I really enjoyed this one. The world which is seen through other eyes may seem rather alien, and be set in the future, but increasingly I began to see correspondences with our own world. It's explicitly a near future dystopia (I think it's fair to call it that) representing a world which claims to have solved certain problems - environmental and social - but at the pice of introducing others (you'll have to read it to understand which). Tchaikovsky's argument is though, I think, that those "new" problems, embodied in the society that he describes here may not really be that new at all. As with the best SF, the book holds up a mirror to our own society, both to its evident flaws and also to the damage that may be done in trying to correct them. 
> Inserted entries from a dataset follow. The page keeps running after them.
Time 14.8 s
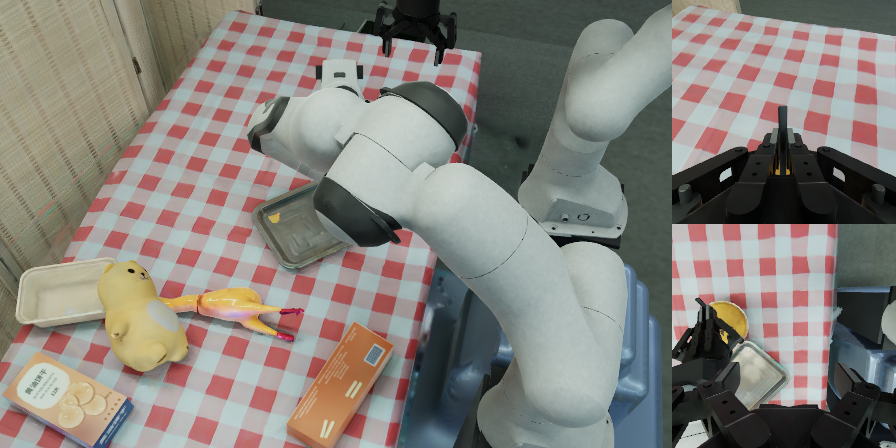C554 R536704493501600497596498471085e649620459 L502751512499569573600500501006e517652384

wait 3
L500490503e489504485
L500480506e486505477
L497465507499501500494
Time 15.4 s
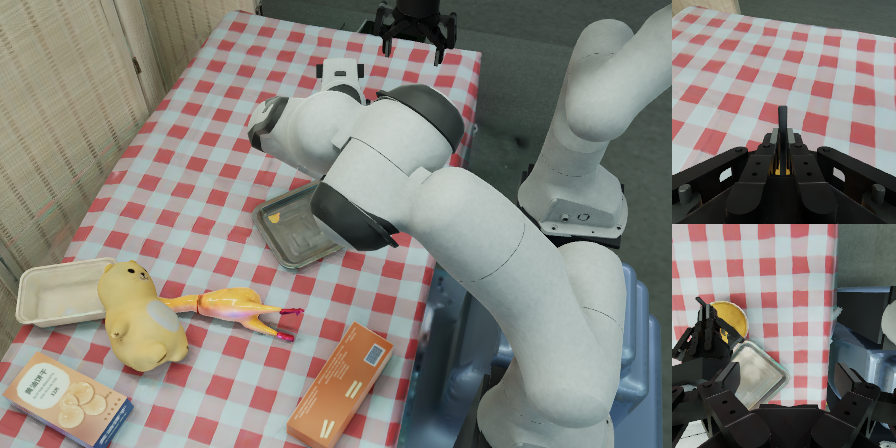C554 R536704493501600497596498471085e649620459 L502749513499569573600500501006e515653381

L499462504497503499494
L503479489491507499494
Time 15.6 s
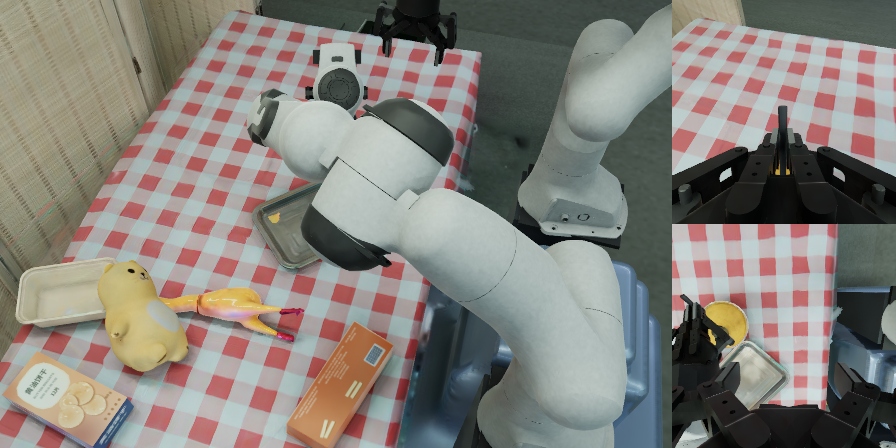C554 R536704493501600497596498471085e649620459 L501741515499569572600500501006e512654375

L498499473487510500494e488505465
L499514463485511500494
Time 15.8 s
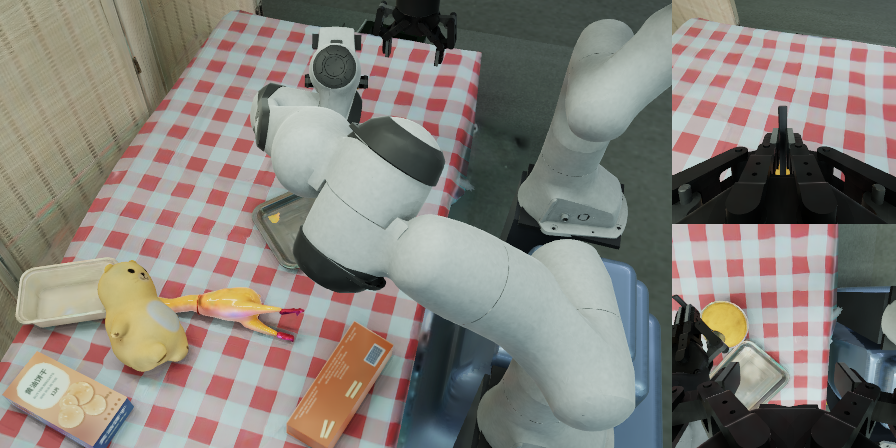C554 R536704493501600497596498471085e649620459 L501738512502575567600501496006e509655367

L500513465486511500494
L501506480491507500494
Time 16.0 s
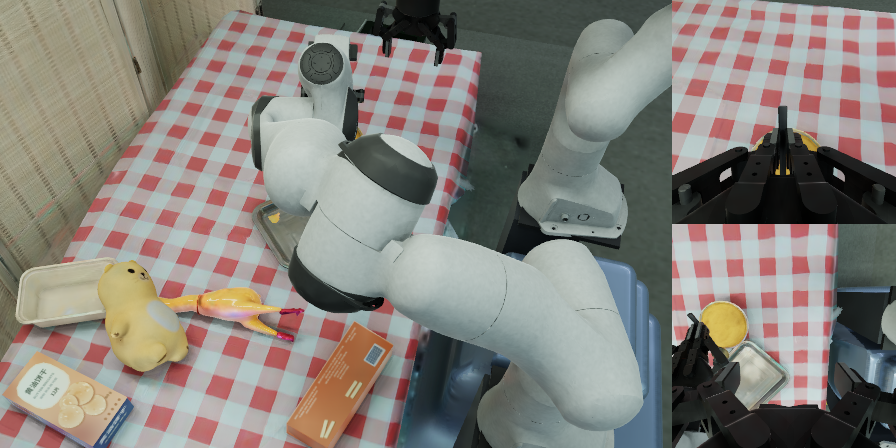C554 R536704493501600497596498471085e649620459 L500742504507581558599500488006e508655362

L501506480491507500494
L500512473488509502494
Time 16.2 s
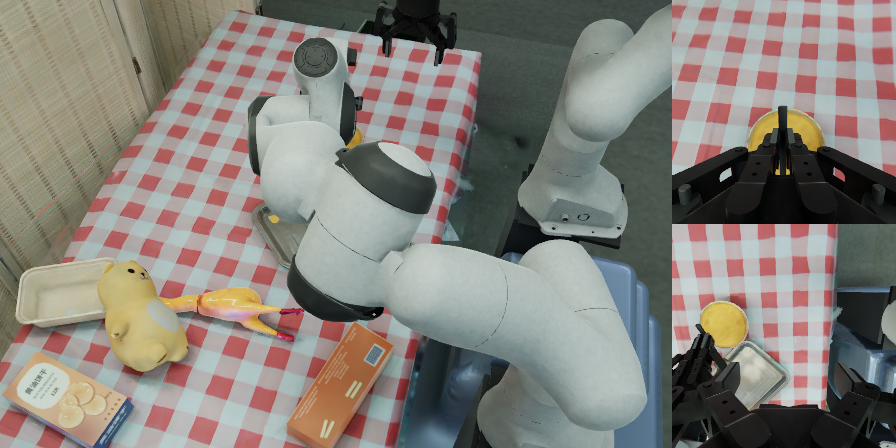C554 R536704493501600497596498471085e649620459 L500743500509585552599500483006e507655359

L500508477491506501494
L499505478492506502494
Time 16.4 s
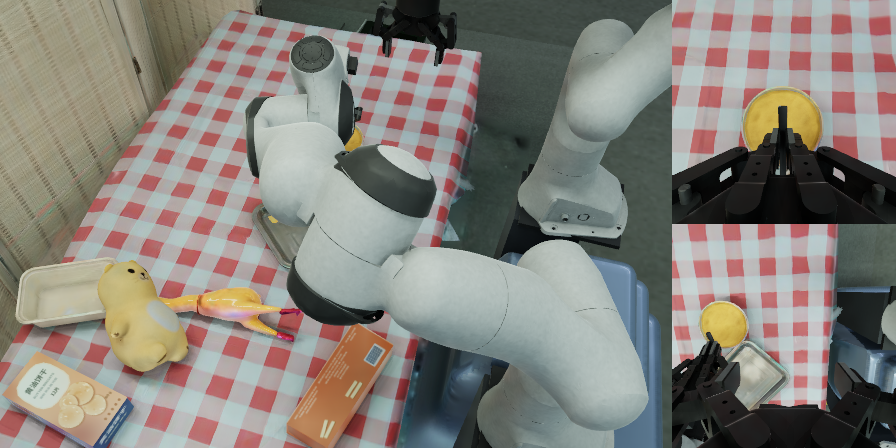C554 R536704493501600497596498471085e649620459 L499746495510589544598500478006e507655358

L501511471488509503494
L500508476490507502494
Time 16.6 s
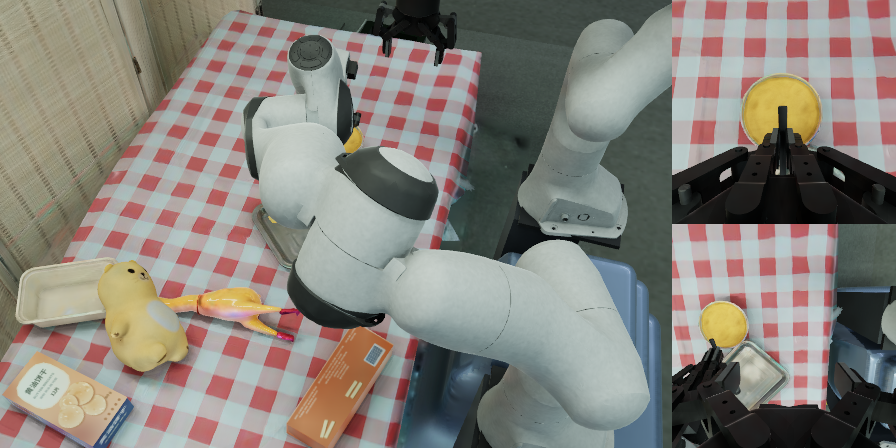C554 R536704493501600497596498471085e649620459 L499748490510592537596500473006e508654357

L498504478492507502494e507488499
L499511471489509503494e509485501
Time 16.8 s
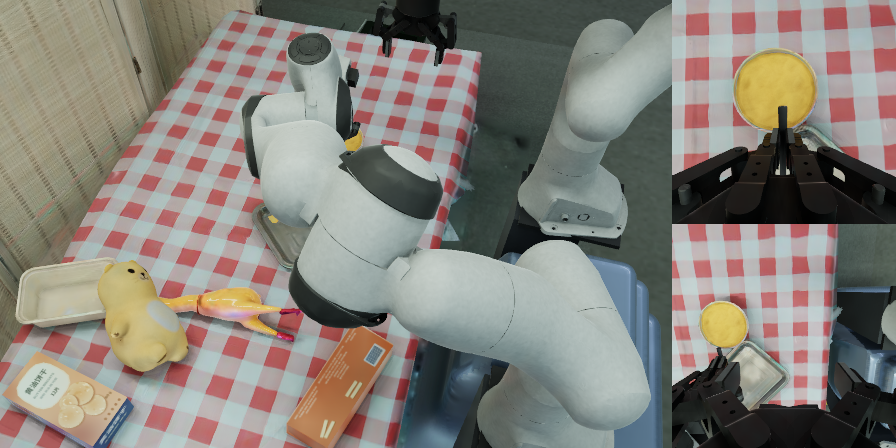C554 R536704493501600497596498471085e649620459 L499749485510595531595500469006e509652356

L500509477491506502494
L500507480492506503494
In centring on a driven, if originally reluctant, leader figure it also gently satirises the hero tropes of the dystopian genre: that opening passage continues 'Inevitable, really. And you weren't to know it, but you were following a particular trajectory. The Young Prince is always trouble...' The narrator returns to this theme several times throughout the story, comparing Torquell to the protagonist in the Hero's Journey, not always to his credit. The biological determinism of the process that created the ogres therefore hangs over Torquell himself as a sort of plot determinism, asking us what he is, why, and what he might become.

And whether the template will be followed to the end...

For a short book - I read it in a day - this one packs a tremendous amount in, and truly left me thinking.